Fibromyalgia and Pain Disorders

Many clients with fibromyalgia report that they have been treated badly by the conventional health care system.  Often health providers give the impression to these clients that they consider the ailment bogus or a psychological need for dependency.  These clients also usually arrive at our clinic heavily medicated and suffering from the serious side effects of these medications.  Fibromyalgia clients are usually worn-out, depressed, sleep deprived and feeling abandoned.

Fibromyalgia is a connective tissue disorder that results from a serious emotional trauma, a physical injury (such as a head injury), and/or a viral infection. Generally, these clients admit to more than one of the above causes so generally there is a psychological dimension to the client’s condition.  For example, if emotional or physical trauma has been experienced, the post-traumatic stress symptoms may require some psychotherapeutic intervention as well as correcting the brainwave abnormalities.  

Treatment of fibromyalgia always requires that the client be weaned off the medications that are sustaining the condition.  A typical brainwave abnormality one finds in cases of fibromyalgia is an excess of slow frequency brainwave amplitude in the front of the brain.  Persons without fibromyalgia who have recently experienced a viral infection also usually show this same pattern in the frontal cortex.

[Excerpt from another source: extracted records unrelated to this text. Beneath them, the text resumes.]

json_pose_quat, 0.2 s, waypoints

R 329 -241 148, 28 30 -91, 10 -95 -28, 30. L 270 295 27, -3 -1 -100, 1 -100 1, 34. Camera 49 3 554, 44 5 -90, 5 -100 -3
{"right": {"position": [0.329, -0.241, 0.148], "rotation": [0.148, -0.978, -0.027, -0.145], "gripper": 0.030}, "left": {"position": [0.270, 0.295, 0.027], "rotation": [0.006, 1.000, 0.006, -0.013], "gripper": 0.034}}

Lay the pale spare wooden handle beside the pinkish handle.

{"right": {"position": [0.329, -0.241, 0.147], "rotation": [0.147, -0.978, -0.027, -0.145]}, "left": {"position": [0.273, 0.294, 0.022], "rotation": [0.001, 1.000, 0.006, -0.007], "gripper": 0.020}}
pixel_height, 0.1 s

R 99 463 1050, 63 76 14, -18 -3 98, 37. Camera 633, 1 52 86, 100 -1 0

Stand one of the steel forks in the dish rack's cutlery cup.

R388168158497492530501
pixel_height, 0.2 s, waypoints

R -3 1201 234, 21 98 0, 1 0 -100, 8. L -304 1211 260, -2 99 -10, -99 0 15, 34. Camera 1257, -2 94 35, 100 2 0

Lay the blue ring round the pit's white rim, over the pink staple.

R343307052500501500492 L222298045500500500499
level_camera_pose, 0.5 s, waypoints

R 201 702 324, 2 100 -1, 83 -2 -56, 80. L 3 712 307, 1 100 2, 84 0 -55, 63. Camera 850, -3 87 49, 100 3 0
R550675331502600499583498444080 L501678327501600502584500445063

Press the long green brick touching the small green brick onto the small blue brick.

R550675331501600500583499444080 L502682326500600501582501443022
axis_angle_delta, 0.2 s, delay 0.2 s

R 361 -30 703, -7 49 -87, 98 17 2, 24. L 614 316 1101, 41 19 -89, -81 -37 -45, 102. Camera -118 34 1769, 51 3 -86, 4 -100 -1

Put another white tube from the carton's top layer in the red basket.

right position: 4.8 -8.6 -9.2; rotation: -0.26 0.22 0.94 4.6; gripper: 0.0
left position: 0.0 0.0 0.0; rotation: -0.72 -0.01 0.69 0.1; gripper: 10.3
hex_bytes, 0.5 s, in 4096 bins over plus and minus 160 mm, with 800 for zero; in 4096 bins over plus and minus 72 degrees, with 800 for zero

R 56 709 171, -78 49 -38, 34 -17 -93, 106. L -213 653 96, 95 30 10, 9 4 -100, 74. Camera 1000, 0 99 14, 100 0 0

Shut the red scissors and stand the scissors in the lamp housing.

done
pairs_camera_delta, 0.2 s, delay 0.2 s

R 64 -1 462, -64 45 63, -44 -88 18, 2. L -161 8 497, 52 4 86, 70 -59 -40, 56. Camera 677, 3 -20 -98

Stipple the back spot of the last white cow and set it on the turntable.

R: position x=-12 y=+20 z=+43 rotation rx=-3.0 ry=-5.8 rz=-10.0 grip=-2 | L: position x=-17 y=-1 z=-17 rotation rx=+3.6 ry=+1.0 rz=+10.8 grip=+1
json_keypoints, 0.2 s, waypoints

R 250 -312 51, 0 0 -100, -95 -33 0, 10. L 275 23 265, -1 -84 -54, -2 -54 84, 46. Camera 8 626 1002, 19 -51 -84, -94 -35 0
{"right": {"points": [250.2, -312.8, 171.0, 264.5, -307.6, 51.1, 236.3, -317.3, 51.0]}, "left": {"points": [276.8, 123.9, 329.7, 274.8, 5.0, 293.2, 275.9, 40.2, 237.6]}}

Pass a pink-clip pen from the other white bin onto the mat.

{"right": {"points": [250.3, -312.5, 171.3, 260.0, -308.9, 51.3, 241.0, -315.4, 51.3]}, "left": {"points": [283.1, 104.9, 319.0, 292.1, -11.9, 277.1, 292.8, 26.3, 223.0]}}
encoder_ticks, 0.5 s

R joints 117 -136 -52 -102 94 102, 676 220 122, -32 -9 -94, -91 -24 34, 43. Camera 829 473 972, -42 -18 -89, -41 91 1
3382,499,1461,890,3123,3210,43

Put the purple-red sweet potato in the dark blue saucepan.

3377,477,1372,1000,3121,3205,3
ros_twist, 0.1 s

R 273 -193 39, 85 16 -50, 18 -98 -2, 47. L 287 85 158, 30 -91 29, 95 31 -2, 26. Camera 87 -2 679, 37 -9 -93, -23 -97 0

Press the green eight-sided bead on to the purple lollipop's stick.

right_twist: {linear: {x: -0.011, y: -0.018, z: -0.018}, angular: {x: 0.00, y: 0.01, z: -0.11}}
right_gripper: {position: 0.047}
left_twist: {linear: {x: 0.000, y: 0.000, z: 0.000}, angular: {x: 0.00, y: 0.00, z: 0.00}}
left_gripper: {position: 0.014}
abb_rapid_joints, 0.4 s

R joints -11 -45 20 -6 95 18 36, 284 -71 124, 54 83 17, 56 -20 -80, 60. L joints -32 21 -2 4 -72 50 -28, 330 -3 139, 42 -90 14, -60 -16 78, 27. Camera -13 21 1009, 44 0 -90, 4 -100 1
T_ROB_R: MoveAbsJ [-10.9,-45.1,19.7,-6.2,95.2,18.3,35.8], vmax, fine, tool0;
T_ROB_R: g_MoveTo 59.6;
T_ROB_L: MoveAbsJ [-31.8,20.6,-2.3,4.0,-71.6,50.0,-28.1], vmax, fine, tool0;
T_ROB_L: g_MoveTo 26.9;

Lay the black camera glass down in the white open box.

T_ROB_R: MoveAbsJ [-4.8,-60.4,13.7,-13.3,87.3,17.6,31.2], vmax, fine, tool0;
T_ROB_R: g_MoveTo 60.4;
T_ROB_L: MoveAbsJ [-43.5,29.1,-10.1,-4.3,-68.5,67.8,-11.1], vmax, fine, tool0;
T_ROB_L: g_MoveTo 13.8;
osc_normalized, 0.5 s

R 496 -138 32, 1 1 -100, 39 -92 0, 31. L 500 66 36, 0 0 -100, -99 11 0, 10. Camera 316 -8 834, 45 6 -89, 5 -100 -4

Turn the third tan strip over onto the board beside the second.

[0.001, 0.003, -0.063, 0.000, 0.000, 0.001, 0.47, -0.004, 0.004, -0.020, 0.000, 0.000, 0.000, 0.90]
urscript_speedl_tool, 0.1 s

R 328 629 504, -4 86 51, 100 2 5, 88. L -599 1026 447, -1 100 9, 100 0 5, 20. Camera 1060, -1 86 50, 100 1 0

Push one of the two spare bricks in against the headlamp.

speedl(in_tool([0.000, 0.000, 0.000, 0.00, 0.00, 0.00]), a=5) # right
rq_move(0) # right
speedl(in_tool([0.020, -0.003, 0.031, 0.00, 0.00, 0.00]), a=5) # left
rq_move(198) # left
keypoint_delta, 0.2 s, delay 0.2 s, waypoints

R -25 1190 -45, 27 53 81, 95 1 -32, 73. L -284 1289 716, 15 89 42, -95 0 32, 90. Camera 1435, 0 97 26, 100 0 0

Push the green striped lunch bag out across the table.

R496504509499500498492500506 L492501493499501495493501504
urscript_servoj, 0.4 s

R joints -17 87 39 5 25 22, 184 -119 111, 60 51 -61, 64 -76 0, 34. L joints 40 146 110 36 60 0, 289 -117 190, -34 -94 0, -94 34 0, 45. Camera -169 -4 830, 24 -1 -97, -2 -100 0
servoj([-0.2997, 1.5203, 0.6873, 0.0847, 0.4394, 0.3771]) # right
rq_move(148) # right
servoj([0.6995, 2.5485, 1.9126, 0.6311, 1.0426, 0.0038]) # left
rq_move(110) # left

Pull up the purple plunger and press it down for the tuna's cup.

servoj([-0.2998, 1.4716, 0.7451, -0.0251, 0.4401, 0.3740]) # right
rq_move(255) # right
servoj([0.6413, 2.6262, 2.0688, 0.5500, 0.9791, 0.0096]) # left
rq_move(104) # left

Likewise, a side effect of some medications is this same excess of slow brainwave amplitude in the front of the brain.  These complications in the frontal regions of the brain are the cause of the cognitive inefficiencies usually reported by clients with these conditions; “fibrofog” as the fibromyalgia clients call the condition.

Fibromyalgia is generally associated with very poor sleep quality.  Pain interferes with sleep and poor sleep in turn worsens the fibromyalgia condition.  So these patients are caught in a self-worsening pattern which leads them to become dependent on sedating medications that in turn worsen the cognitive inefficiencies.  Neurotherapy breaks this cycle by correcting the neurological conditions associated with the symptoms.

Pain is a normal response signaling that something is wrong and needs attention.  Pain patterns differ markedly depending on which body systems are involved.  For headache, we may find that brainwave treatment is not the most effective and that the client responds more favorably to regular biofeedback such as muscle tension reduction, increased body surface temperature or improved respiration.  The treatment of pain, such as headache, also usually requires changing the client’s habits or life style patterns.  Tensing the body when stressed, for example, may lead directly to a tension headache so learning how to recognize and correct body tension may be critical to averting the headache.  Backache, on the other hand, may be relieved by sitting in a less “comfortable” chair that reduces tension in the large muscles in the back.

Generalized pain and specific pain such as migraine headache that does not respond to other forms of biofeedback can usually be improved by brainwave treatment similar to that used for seizure disorders.  The latter has the effect of calming the body which has a beneficial effect on perceived pain.  The treatment of pain is very complex.  It usually involves determining if the pain can be eliminated or if one can only hope to reduce the distress associated with continuous unrelenting pain.  The treatment of both of the above classes of pain further requires that the client be taught methods for increasing stress tolerance and reducing body tension.  Finally, the physiological and neurological conditions that are associated with the pain symptoms are corrected with the goal of keeping the client drug-free or on very minimal dosages of analgesics.